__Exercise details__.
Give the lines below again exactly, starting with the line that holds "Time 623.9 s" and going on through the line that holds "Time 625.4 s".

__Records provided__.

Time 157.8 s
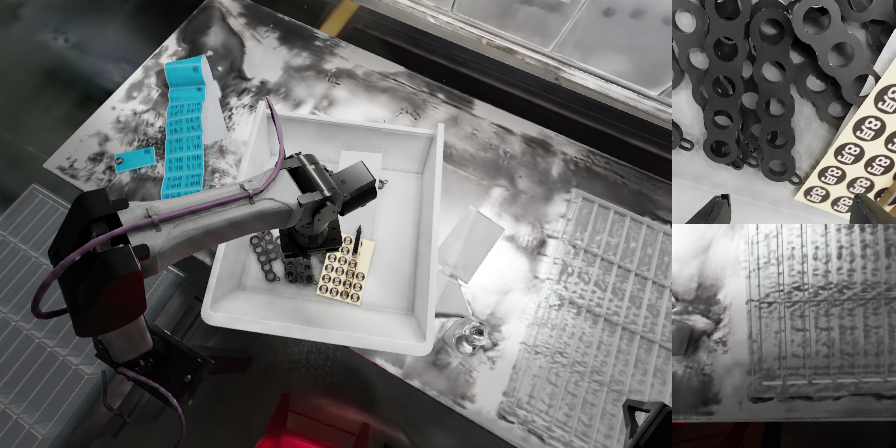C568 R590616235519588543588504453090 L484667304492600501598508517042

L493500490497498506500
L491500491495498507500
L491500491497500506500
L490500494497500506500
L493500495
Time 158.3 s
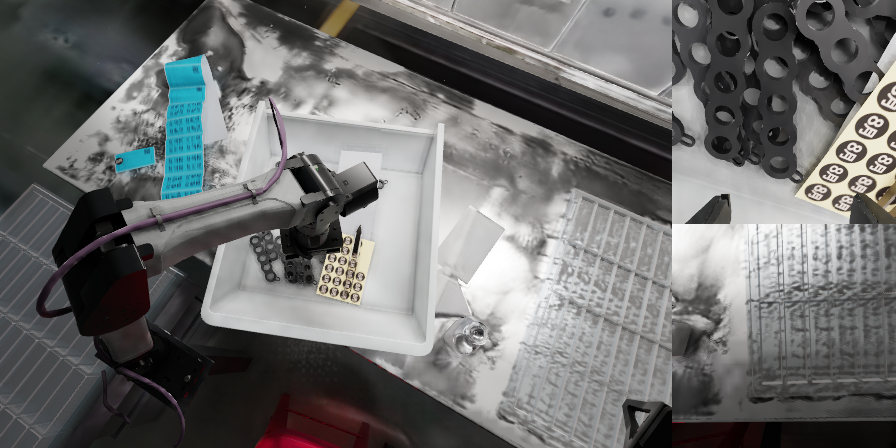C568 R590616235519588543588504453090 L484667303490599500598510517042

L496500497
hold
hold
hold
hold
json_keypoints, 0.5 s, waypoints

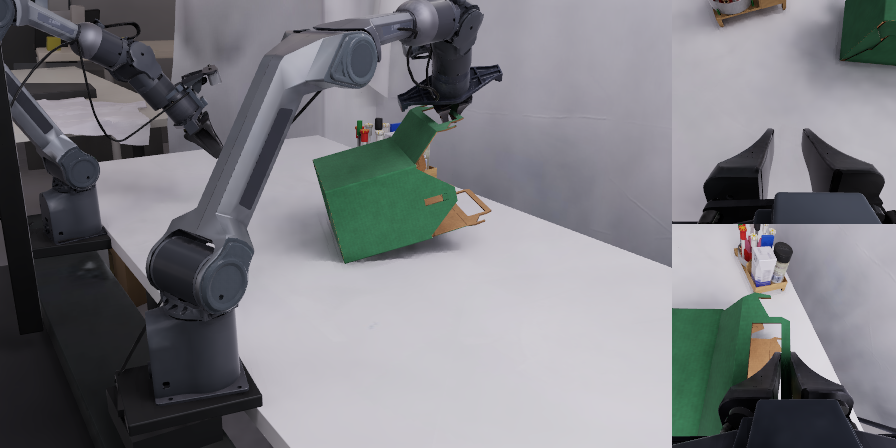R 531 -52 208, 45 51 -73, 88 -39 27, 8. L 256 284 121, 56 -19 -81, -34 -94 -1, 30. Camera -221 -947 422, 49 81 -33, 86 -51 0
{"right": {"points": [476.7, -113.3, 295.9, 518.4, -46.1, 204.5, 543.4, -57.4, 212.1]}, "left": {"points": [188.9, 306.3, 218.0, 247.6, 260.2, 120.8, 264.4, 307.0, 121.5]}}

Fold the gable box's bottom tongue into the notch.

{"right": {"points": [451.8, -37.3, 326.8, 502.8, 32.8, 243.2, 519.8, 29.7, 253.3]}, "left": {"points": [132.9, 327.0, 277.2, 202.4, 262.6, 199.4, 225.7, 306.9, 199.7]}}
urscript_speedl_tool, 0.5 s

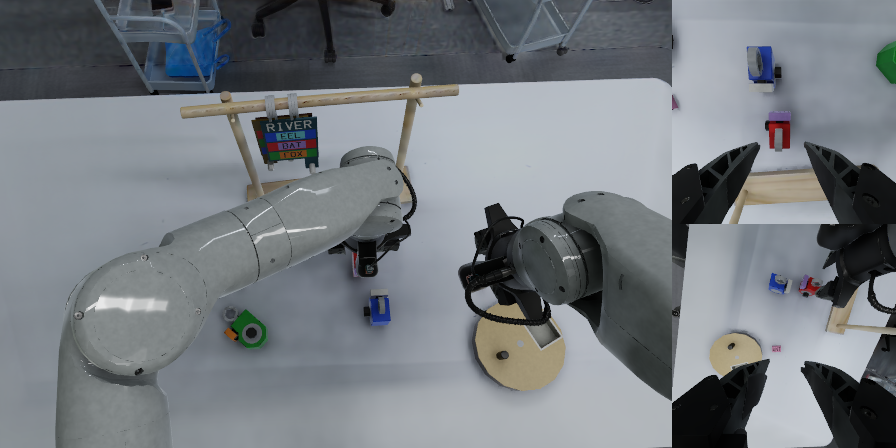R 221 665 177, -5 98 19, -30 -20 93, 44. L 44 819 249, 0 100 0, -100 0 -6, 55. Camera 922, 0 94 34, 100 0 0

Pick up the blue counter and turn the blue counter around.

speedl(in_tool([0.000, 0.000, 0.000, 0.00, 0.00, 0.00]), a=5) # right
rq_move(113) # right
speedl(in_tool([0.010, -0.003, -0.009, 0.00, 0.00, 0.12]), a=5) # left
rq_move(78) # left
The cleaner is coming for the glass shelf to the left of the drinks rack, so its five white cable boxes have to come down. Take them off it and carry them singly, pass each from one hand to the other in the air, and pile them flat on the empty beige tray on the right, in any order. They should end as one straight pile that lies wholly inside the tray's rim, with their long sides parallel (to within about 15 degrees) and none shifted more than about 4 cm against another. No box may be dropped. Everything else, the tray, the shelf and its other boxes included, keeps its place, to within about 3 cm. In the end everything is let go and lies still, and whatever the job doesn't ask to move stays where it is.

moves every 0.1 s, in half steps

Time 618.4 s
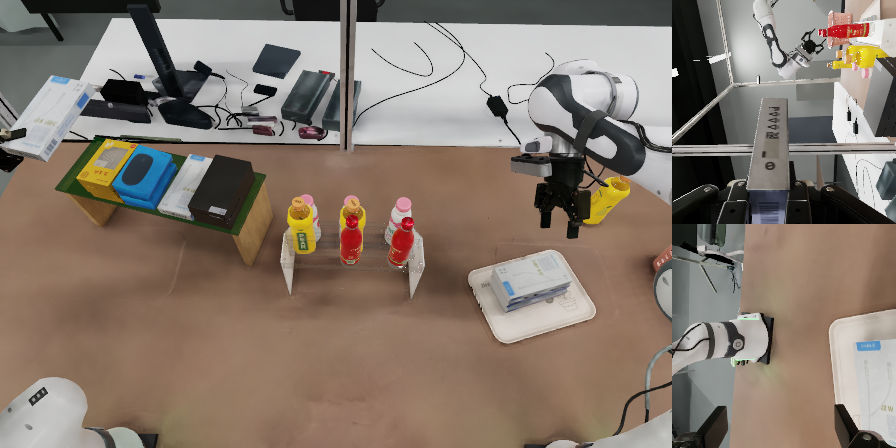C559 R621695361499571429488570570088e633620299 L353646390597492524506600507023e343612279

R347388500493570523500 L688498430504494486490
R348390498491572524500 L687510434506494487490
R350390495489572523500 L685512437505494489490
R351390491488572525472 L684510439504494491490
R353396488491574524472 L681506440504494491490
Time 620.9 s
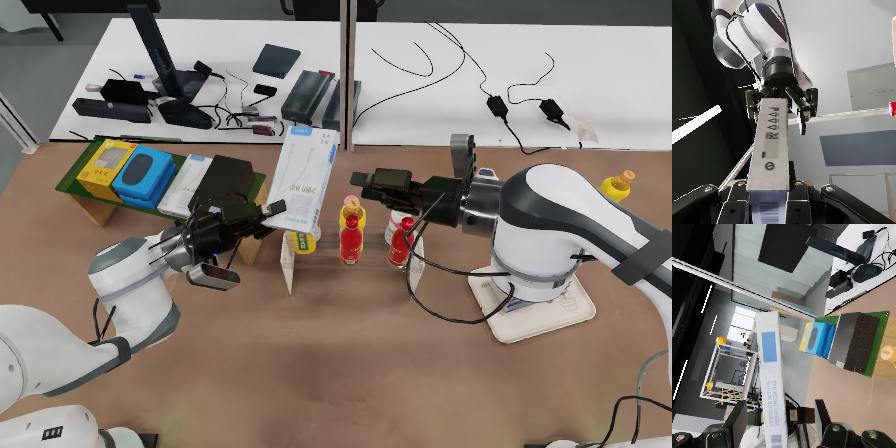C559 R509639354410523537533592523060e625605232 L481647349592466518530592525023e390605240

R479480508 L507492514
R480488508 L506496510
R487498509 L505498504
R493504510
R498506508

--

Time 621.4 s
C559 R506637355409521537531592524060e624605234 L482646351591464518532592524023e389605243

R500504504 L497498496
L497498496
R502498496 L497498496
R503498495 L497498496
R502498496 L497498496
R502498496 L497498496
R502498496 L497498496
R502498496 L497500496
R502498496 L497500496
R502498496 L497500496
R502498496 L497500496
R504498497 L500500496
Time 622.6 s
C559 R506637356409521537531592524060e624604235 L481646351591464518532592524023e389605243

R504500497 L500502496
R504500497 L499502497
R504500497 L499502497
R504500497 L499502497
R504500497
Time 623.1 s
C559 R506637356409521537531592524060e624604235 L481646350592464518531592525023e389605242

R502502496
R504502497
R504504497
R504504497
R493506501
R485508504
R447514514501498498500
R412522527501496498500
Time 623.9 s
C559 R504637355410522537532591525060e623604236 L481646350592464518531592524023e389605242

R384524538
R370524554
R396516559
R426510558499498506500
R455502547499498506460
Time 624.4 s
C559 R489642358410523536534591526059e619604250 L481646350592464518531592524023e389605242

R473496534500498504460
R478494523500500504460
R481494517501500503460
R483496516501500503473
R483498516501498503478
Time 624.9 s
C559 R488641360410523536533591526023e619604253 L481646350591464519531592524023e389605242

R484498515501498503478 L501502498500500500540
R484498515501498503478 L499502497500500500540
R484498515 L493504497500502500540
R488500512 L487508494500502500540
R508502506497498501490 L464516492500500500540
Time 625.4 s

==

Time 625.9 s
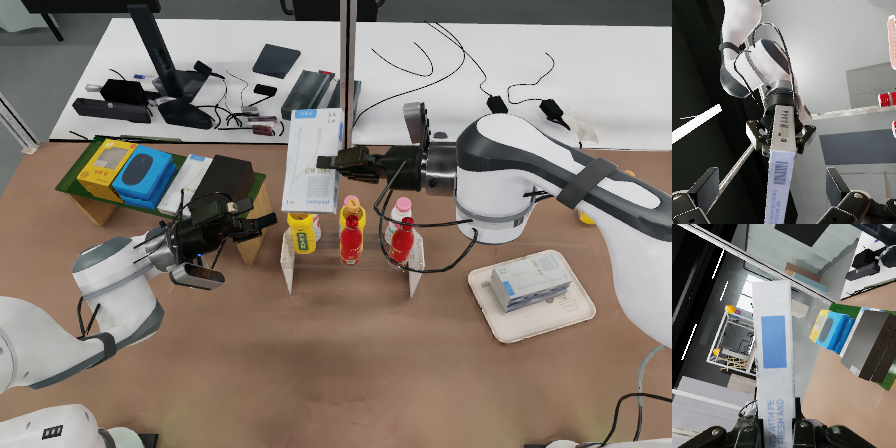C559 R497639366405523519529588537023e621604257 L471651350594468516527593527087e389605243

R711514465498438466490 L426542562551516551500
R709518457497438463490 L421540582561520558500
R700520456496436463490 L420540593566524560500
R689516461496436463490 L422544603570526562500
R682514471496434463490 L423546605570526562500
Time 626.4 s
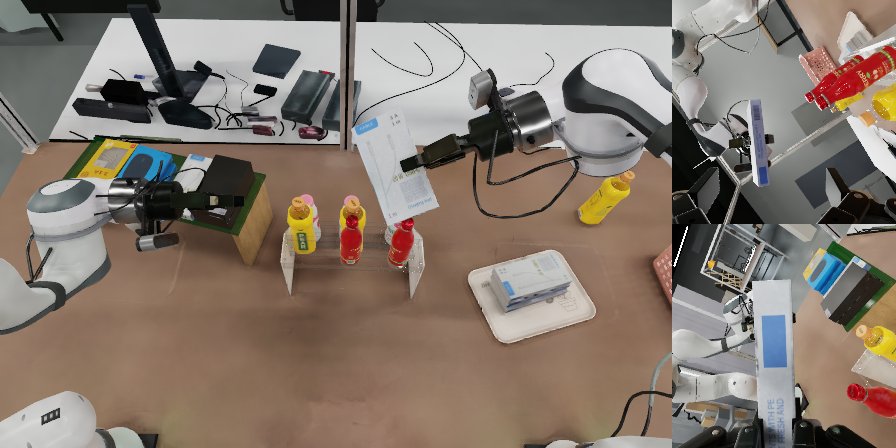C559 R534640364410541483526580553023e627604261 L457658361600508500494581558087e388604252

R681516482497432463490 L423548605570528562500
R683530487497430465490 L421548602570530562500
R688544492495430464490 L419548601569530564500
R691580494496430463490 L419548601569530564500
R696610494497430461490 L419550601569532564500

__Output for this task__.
Time 623.9 s
C559 R504637355410522537532591525060e623604236 L481646350592464518531592524023e389605242

R384524538
R370524554
R396516559
R426510558499498506500
R455502547499498506460
Time 624.4 s
C559 R489642358410523536534591526059e619604250 L481646350592464518531592524023e389605242

R473496534500498504460
R478494523500500504460
R481494517501500503460
R483496516501500503473
R483498516501498503478
Time 624.9 s
C559 R488641360410523536533591526023e619604253 L481646350591464519531592524023e389605242

R484498515501498503478 L501502498500500500540
R484498515501498503478 L499502497500500500540
R484498515 L493504497500502500540
R488500512 L487508494500502500540
R508502506497498501490 L464516492500500500540
Time 625.4 s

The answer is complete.